Phase 2: Collaboration Mode Selection

Choose a mode based on task characteristics. The one-line summary is here; full diagrams, examples, and constraints are in references/collaboration-modes.md.

Mode When to use Key script
0 — Scout / Exploration Read-heavy fact-finding (search, logs, impact mapping).
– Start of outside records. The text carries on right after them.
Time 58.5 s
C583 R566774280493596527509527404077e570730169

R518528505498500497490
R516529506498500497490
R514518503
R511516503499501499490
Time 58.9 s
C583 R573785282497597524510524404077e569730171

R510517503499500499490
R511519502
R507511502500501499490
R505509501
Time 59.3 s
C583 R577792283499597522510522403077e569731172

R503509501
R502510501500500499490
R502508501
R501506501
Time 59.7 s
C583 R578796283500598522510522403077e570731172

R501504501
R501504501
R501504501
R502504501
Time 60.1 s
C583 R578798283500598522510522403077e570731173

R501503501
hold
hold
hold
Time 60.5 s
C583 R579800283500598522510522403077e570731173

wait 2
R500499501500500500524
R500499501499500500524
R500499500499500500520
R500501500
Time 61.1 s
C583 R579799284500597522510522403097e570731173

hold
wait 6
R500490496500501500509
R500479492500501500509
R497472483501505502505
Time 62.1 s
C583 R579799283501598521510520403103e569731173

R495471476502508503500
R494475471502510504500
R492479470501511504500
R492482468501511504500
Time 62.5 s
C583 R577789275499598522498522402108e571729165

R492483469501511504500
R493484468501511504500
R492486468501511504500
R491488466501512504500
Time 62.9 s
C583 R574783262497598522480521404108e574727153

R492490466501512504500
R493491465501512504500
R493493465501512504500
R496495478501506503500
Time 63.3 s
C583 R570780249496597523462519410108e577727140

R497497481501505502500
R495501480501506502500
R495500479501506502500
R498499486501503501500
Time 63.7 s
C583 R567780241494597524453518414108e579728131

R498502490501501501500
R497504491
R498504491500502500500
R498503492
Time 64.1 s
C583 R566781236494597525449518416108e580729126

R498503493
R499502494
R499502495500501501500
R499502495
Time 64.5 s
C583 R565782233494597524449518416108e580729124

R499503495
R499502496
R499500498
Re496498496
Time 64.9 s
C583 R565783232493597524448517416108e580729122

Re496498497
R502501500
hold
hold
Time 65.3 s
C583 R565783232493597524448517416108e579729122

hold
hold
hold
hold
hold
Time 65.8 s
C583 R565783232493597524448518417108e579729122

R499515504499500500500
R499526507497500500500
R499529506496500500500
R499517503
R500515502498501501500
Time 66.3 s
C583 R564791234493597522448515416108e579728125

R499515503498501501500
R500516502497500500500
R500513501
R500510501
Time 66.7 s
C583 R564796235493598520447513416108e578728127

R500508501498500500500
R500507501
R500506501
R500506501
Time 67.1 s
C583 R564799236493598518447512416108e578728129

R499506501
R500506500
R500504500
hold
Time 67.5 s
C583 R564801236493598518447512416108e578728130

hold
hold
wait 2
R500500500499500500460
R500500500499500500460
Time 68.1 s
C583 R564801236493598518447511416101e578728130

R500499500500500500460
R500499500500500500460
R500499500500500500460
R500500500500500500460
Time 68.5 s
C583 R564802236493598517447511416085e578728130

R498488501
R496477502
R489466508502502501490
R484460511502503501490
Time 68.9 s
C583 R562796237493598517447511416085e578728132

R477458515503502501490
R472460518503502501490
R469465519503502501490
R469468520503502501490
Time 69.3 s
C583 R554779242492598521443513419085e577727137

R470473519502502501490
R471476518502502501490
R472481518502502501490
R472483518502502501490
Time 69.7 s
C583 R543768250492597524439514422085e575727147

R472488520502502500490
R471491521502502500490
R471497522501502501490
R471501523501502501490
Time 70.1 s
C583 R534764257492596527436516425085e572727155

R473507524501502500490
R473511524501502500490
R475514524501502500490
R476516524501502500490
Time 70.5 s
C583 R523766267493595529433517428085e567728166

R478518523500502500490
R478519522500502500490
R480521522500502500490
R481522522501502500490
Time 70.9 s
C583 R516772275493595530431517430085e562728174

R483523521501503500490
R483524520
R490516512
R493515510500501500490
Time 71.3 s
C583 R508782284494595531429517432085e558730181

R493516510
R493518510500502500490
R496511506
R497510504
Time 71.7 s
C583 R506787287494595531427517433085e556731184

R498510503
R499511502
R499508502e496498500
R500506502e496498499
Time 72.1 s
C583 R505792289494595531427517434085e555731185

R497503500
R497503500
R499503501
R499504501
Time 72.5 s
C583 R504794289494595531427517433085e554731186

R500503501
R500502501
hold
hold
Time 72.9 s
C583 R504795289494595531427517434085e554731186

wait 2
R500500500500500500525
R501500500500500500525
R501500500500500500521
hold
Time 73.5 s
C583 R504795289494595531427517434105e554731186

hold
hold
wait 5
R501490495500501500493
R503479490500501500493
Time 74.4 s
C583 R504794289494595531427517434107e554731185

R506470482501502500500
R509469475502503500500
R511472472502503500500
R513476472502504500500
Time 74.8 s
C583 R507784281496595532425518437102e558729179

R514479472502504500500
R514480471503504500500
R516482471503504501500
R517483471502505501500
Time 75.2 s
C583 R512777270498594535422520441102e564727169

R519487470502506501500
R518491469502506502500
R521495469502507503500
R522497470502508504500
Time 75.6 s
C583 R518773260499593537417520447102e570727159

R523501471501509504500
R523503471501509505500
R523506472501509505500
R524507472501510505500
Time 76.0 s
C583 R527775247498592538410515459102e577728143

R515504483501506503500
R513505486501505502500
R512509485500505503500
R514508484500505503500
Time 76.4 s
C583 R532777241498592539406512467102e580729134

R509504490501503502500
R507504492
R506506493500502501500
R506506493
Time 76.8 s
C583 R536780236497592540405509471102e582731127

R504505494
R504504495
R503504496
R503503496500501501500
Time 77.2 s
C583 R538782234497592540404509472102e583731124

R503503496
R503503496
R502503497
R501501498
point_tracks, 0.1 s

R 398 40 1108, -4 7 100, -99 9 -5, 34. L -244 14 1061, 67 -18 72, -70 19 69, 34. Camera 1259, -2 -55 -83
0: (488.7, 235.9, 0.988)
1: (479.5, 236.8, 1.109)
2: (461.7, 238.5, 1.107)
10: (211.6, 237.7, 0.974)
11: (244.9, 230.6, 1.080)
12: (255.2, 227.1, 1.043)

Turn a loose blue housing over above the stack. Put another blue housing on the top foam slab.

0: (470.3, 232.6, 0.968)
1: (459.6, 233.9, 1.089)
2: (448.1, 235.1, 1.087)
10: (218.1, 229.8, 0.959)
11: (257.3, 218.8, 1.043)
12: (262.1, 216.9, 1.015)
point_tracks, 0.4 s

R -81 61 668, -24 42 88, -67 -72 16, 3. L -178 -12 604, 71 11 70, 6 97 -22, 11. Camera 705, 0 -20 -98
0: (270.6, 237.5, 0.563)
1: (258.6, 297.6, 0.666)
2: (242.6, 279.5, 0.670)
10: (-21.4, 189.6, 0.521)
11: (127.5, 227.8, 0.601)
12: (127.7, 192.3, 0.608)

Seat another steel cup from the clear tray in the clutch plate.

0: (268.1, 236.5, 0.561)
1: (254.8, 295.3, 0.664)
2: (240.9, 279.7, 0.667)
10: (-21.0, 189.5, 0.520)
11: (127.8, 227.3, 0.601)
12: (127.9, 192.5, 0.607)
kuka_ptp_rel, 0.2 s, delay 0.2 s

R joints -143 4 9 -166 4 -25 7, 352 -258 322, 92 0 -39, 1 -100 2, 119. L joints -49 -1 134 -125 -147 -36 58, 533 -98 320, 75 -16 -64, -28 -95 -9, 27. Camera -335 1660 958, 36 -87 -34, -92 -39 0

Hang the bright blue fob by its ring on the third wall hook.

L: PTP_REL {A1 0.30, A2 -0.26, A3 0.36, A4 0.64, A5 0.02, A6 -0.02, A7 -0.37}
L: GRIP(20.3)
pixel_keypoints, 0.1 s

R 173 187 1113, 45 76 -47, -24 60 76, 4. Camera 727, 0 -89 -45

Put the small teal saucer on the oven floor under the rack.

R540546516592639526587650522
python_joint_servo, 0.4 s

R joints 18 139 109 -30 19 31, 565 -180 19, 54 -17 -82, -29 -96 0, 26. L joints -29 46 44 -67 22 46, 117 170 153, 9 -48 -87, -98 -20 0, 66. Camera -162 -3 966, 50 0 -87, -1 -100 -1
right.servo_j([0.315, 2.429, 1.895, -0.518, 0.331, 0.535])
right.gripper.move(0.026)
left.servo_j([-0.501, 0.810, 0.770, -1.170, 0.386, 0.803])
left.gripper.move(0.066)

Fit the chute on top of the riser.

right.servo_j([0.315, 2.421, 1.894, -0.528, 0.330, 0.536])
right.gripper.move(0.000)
Default for any broad repo/data sweep Claude Code was about to do itself. ask_codex.sh --read-only
A — Single Delegation Clearly bounded standalone implementation. ask_codex.sh
B — Parallel Delegation Multiple independent subtasks with no file overlap (max 3 in parallel). ask_codex.sh × N background
C — Iterative Review Loop High-quality-bar work; Claude Code reviews and sends specific fix instructions over --session (max 3 rounds). ask_codex.sh + --session
D — Feasibility Check Validate a Claude-Code-designed approach against real code before committing to it. ask_codex.sh --read-only
E — Cross Review Independent reviewer perspective (Codex reviews Claude's work, or Claude reviews Codex's). ask_codex.sh --read-only or codex exec review
F — Brokered Collaboration Long-running work where Claude Code wants to inspect progress and steer mid-flight. codex_broker.sh

Heuristic: If the task is short and self-contained → A. If it needs live observation or mid-course correction → F. If it's pure evidence-gathering → 0. If quality bar is high → C.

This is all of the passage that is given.